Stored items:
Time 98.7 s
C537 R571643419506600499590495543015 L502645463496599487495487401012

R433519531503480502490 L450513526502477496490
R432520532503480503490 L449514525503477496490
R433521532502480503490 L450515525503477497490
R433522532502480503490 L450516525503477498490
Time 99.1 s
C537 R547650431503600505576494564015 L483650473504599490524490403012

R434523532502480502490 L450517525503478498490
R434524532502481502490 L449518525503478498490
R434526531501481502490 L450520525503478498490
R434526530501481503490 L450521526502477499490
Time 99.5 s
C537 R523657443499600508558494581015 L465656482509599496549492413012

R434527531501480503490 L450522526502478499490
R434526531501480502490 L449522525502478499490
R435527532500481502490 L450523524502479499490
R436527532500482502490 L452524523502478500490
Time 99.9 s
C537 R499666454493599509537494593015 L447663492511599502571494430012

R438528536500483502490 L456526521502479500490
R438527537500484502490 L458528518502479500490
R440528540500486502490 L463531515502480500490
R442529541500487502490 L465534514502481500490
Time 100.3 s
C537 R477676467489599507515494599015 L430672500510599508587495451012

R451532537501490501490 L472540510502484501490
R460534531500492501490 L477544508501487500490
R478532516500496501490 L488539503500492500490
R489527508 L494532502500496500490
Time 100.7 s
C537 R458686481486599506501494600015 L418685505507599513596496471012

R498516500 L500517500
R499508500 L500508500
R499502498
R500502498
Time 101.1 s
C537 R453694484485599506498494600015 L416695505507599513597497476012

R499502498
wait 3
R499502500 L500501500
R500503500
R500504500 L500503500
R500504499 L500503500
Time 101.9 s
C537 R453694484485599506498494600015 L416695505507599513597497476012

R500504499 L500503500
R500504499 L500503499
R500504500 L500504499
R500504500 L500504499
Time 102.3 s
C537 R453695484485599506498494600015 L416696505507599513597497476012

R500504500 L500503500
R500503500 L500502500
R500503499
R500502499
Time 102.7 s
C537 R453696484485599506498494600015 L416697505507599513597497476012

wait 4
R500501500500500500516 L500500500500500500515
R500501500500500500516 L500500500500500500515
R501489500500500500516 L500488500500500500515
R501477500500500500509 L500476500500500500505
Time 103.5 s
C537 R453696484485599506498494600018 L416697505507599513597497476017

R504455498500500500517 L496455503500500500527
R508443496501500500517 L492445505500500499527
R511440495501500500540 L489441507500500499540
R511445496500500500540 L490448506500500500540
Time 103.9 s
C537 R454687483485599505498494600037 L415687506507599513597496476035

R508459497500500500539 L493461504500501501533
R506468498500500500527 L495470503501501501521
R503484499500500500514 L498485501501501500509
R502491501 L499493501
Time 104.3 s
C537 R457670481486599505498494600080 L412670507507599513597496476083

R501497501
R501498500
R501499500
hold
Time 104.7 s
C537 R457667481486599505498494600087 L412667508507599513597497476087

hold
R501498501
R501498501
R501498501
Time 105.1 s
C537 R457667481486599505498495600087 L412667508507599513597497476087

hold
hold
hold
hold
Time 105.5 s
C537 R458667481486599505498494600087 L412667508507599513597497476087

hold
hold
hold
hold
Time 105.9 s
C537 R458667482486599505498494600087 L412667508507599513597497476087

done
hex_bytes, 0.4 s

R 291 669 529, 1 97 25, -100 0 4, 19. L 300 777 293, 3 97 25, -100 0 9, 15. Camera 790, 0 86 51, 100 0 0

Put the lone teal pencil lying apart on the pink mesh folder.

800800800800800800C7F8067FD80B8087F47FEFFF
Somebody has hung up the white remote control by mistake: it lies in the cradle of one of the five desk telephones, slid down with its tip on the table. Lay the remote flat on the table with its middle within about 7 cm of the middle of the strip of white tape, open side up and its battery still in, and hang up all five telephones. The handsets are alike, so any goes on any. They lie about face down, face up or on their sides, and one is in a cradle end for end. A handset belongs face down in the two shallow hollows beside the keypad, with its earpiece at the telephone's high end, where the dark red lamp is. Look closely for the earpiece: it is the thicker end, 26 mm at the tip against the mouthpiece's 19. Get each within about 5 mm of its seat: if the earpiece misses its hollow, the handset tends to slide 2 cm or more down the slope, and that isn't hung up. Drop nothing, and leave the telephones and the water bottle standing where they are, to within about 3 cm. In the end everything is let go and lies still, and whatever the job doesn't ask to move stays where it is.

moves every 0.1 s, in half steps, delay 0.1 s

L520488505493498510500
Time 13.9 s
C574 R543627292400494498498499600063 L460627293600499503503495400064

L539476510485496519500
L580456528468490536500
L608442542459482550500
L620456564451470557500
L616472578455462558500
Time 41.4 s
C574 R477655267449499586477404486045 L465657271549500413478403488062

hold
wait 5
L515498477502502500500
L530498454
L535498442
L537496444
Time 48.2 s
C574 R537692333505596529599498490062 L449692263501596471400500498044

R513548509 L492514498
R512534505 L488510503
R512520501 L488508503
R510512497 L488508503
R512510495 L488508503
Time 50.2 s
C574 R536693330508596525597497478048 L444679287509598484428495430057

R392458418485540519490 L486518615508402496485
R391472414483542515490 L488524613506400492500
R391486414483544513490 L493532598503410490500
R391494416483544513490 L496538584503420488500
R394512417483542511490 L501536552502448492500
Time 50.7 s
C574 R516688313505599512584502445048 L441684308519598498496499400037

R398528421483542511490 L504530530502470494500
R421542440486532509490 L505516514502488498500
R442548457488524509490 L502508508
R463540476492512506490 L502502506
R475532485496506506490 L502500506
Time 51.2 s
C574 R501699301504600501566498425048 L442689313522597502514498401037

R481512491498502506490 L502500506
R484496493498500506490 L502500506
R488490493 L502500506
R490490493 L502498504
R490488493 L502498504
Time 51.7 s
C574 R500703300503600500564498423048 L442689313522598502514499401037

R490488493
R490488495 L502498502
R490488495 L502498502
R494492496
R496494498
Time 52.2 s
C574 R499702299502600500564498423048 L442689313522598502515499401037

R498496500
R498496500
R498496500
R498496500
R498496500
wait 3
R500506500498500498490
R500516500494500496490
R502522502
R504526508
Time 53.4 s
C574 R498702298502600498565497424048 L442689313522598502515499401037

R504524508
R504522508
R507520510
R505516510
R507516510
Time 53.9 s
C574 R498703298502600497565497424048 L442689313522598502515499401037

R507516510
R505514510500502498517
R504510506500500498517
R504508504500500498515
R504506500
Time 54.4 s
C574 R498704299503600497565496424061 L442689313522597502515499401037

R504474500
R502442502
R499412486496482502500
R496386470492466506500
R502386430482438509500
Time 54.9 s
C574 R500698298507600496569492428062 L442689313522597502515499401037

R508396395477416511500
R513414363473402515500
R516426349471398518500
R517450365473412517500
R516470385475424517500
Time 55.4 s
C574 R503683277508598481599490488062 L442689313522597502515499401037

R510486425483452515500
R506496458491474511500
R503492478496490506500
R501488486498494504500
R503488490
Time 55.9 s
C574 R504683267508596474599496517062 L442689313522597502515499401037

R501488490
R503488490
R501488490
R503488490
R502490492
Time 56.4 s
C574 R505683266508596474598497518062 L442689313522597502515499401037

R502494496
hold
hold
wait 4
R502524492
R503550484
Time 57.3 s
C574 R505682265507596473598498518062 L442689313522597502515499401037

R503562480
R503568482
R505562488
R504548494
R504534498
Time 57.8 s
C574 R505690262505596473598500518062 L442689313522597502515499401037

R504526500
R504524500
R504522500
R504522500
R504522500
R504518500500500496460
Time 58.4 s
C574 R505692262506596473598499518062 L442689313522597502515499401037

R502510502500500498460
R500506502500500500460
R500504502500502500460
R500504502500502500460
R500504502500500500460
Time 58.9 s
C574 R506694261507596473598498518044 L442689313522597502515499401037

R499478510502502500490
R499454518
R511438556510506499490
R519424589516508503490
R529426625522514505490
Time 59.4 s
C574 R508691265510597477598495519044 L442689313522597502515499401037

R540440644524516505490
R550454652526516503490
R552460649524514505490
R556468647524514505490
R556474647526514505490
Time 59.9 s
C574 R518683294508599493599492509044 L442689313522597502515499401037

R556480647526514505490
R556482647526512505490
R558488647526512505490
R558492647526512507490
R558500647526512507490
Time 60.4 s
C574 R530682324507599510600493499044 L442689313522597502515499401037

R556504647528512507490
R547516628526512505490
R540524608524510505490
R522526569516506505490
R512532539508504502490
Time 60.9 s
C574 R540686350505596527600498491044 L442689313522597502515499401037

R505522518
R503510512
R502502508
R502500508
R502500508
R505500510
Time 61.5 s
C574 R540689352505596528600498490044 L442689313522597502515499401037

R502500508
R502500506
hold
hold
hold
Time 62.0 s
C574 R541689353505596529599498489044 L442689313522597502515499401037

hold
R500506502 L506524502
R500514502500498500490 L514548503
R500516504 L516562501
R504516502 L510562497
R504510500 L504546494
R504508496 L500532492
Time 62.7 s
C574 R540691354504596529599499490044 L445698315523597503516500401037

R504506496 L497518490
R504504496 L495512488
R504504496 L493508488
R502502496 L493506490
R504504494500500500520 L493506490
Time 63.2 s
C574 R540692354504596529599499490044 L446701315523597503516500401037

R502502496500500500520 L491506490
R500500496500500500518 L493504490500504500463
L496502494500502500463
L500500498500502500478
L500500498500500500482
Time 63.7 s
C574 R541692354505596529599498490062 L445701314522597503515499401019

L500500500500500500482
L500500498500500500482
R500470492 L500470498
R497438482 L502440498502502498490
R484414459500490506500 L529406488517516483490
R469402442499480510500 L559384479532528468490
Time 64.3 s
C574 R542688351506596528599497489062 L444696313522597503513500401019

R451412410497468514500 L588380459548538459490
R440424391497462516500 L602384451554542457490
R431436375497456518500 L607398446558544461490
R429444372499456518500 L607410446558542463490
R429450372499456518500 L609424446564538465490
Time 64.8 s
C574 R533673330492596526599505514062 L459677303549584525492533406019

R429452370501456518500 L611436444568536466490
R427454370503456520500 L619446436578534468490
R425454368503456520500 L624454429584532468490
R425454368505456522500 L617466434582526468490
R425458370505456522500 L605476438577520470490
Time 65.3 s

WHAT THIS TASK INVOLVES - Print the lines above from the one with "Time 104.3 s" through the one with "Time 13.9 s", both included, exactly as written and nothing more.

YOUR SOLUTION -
Time 104.3 s
C537 R457670481486599505498494600080 L412670507507599513597496476083

R501497501
R501498500
R501499500
hold
Time 104.7 s
C537 R457667481486599505498494600087 L412667508507599513597497476087

hold
R501498501
R501498501
R501498501
Time 105.1 s
C537 R457667481486599505498495600087 L412667508507599513597497476087

hold
hold
hold
hold
Time 105.5 s
C537 R458667481486599505498494600087 L412667508507599513597497476087

hold
hold
hold
hold
Time 105.9 s
C537 R458667482486599505498494600087 L412667508507599513597497476087

done
hex_bytes, 0.4 s

R 291 669 529, 1 97 25, -100 0 4, 19. L 300 777 293, 3 97 25, -100 0 9, 15. Camera 790, 0 86 51, 100 0 0

Put the lone teal pencil lying apart on the pink mesh folder.

800800800800800800C7F8067FD80B8087F47FEFFF
Somebody has hung up the white remote control by mistake: it lies in the cradle of one of the five desk telephones, slid down with its tip on the table. Lay the remote flat on the table with its middle within about 7 cm of the middle of the strip of white tape, open side up and its battery still in, and hang up all five telephones. The handsets are alike, so any goes on any. They lie about face down, face up or on their sides, and one is in a cradle end for end. A handset belongs face down in the two shallow hollows beside the keypad, with its earpiece at the telephone's high end, where the dark red lamp is. Look closely for the earpiece: it is the thicker end, 26 mm at the tip against the mouthpiece's 19. Get each within about 5 mm of its seat: if the earpiece misses its hollow, the handset tends to slide 2 cm or more down the slope, and that isn't hung up. Drop nothing, and leave the telephones and the water bottle standing where they are, to within about 3 cm. In the end everything is let go and lies still, and whatever the job doesn't ask to move stays where it is.

moves every 0.1 s, in half steps, delay 0.1 s

L520488505493498510500
Time 13.9 s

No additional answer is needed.